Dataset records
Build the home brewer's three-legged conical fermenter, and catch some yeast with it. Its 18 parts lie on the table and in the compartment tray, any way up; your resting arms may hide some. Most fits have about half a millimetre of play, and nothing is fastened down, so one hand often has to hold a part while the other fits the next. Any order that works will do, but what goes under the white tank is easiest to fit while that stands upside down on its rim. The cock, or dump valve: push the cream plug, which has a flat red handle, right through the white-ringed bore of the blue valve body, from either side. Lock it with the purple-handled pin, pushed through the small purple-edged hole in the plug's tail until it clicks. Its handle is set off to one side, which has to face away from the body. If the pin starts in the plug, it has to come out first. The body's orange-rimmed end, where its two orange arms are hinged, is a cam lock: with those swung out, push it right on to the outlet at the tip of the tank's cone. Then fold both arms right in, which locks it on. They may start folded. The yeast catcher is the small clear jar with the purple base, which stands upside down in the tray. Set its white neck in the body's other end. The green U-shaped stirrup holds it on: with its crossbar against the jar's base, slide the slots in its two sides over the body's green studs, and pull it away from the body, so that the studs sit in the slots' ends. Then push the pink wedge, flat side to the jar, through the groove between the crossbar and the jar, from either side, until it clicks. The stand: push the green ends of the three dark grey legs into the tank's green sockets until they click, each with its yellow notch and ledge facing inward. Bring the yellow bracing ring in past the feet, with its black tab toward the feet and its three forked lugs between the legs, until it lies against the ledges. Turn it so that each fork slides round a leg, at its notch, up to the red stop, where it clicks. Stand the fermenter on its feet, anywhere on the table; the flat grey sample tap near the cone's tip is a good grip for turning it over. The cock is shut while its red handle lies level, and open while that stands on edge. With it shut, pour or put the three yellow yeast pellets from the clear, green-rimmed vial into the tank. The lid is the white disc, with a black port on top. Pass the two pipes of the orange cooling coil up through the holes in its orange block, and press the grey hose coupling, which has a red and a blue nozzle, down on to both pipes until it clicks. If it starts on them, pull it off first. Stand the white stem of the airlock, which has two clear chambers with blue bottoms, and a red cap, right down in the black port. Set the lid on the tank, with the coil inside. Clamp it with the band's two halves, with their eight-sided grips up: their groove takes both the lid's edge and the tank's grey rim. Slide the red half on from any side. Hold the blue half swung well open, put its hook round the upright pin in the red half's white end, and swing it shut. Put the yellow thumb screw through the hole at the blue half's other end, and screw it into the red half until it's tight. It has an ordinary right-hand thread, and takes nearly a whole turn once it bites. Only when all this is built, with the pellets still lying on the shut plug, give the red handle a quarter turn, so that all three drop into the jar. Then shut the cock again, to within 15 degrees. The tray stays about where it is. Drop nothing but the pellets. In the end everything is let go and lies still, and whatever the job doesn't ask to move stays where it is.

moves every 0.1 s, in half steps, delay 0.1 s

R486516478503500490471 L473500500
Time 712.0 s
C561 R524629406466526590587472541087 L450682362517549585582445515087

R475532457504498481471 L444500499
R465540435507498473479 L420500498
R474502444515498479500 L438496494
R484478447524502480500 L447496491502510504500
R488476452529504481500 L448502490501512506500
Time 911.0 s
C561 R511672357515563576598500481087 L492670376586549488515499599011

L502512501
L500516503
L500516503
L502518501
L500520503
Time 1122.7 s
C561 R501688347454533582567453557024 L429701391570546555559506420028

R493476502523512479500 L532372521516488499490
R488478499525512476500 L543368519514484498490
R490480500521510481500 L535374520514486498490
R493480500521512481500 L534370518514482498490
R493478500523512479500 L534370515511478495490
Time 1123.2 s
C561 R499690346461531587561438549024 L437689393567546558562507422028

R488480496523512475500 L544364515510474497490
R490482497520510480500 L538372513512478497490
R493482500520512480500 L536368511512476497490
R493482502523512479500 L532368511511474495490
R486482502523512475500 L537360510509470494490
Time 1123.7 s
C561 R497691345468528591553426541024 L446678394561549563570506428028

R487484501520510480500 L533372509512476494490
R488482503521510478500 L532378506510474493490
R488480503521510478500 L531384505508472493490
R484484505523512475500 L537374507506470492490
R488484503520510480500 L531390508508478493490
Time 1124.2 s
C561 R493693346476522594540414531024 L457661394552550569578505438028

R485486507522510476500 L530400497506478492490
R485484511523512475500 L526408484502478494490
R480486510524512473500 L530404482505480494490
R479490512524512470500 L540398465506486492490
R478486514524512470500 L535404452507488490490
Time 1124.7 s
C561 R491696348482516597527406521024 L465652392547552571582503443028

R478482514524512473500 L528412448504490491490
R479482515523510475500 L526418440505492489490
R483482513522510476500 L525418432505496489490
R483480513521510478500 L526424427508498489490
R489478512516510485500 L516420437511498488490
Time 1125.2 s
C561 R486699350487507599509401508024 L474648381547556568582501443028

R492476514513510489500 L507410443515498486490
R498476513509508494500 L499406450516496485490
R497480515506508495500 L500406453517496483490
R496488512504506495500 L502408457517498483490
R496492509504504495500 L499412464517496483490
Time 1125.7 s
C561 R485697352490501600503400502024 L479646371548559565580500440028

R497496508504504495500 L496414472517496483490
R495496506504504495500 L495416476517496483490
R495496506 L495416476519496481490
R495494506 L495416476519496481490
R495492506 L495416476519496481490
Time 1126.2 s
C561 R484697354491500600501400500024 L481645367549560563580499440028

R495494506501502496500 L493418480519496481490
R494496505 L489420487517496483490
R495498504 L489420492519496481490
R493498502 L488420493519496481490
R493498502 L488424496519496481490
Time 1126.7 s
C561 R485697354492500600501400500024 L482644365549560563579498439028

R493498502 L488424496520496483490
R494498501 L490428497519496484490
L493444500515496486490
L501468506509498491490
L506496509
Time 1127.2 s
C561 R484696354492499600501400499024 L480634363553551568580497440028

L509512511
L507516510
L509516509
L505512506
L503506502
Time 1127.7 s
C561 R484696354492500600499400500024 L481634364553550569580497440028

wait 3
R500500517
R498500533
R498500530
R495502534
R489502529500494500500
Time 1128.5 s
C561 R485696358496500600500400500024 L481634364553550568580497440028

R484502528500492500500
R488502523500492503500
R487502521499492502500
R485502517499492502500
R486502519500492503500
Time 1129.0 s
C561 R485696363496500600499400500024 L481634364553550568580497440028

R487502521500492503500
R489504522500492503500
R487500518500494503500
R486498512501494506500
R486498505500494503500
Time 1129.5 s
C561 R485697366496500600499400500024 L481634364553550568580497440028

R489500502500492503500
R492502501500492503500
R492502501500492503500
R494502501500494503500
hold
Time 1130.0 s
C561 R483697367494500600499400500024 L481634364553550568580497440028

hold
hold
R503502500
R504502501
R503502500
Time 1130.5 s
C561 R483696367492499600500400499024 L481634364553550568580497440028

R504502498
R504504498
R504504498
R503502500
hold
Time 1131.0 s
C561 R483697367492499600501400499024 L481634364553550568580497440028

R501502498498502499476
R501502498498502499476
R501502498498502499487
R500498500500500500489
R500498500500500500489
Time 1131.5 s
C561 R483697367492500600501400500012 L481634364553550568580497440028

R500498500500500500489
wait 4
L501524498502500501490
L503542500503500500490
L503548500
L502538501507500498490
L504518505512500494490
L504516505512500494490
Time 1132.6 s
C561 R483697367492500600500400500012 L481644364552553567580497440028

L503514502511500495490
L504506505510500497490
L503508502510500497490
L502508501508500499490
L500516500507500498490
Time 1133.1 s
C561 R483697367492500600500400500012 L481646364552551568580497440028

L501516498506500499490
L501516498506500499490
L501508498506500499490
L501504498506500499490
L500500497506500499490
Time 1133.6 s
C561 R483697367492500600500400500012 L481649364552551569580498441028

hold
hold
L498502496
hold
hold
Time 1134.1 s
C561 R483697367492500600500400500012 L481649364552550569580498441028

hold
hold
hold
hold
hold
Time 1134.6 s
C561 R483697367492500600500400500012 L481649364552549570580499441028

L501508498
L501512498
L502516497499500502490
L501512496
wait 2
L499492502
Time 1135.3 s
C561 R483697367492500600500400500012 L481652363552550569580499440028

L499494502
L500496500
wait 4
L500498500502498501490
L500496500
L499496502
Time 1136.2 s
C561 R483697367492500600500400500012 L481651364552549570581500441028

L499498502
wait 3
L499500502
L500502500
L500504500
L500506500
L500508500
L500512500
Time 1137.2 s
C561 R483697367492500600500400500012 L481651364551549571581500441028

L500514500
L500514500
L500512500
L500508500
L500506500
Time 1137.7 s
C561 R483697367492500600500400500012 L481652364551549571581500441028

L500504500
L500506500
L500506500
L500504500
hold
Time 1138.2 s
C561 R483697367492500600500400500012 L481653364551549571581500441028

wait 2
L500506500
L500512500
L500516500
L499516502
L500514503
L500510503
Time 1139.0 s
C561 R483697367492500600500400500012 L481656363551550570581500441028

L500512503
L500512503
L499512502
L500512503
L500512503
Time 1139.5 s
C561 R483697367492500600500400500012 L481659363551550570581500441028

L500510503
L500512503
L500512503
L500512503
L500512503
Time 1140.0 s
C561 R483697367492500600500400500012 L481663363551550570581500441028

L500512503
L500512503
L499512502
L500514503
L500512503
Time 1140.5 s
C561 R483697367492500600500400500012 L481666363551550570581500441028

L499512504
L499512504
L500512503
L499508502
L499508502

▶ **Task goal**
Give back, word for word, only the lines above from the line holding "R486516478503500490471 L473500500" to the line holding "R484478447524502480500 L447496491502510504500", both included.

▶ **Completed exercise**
R486516478503500490471 L473500500
Time 712.0 s
C561 R524629406466526590587472541087 L450682362517549585582445515087

R475532457504498481471 L444500499
R465540435507498473479 L420500498
R474502444515498479500 L438496494
R484478447524502480500 L447496491502510504500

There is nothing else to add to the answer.